第20話 口枷無しでの戦い
午後になり、いよいよ口枷無しの実施訓練の時間が訪れた。
郷山は全員を見渡し、いつもより厳しい表情で告げる。
「この2週間、みんなよく頑張ってきた。毎日ハグレを倒してきた経験がある分、恐怖心は少し薄れてきているはずだ。だが――油断は禁物だ」
受講生たちの間に、静かな緊張が走る。
「今までのホーンラビットは口枷をつけていたし、扱いやすい大きさの個体だった。今日からは、小さな個体から始める。

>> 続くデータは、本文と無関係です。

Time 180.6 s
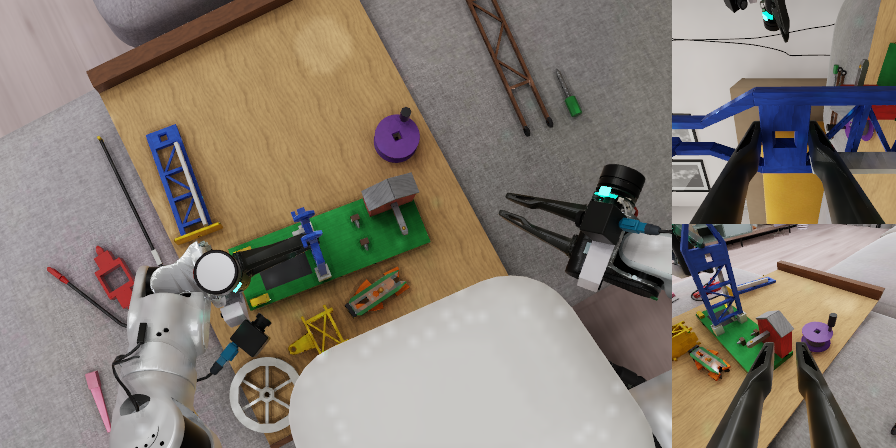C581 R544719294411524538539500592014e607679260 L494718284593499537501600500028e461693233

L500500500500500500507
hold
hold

最終日には、複数体同時に相手に出来るようになってもらう」
“口枷無しか…”
孝一は思わず喉を鳴らした。
しかし、“小さい個体から”という言葉で少しだけ肩の力が抜ける。
郷山は誰から始めるか一瞬迷い、そして名前を呼んだ。
「斑鳩」
「えっ、俺…?」
だが檻の中を覗くと、そこにいたのは1.5Lペットボトルほどの小さなホーンラビット。牙こそ鋭いが、これまでの大きい個体のほうがよほど怖かった。
孝一は息を整え、棒を握り、軽く一振りした。
ホーンラビットは檻の網へと吹き飛ばされ、そのまま動かなくなる。
「よし、次」
その後も順調に訓練は進み、全員が次々と小型ホーンラビットを倒していった。
そして最後は佐藤タケシの番だった。
郷山が言う。
「佐藤には、特別課題を用意した。小型ホーンラビットが二匹だ。準備はいいか?」
「はい。お願いします」
佐藤は真面目な表情で頷く。
昨日までの軽口を叩く姿とは違い、完全に“仕事として向き合う農家の男”の顔だった。
檻に入ると、二匹のホーンラビットが同時に佐藤へ飛びかかった。
しかし佐藤は落ちついていた。一歩だけ後ろに下がり、距離を調整しながら――
片方を左手で確実に掴み、
もう片方には右手の棒で冷静に一撃を入れる。
倒した個体を確認してから、掴んでいた個体を地面へ素早く叩きつける。
動作ひとつひとつが丁寧で無駄がなかった。
派手さはないが、熟練の農作業者らしい、確実で堅実な動きだった。
郷山が小さく頷く。
「…よし、合格だ。落ち着いていて良い動きだった」
佐藤は額に少し汗を浮かべながらも、淡々と返す。
「ありがとうございます。毎日やっているうちに、最適な戦いが解ってきました。農家やってる時は結構怪我だらけでしたよ」
その言葉に、周囲の受講生から感嘆の声が漏れた。
孝一は思う。
――やっぱこのオッサン、地味にすごい。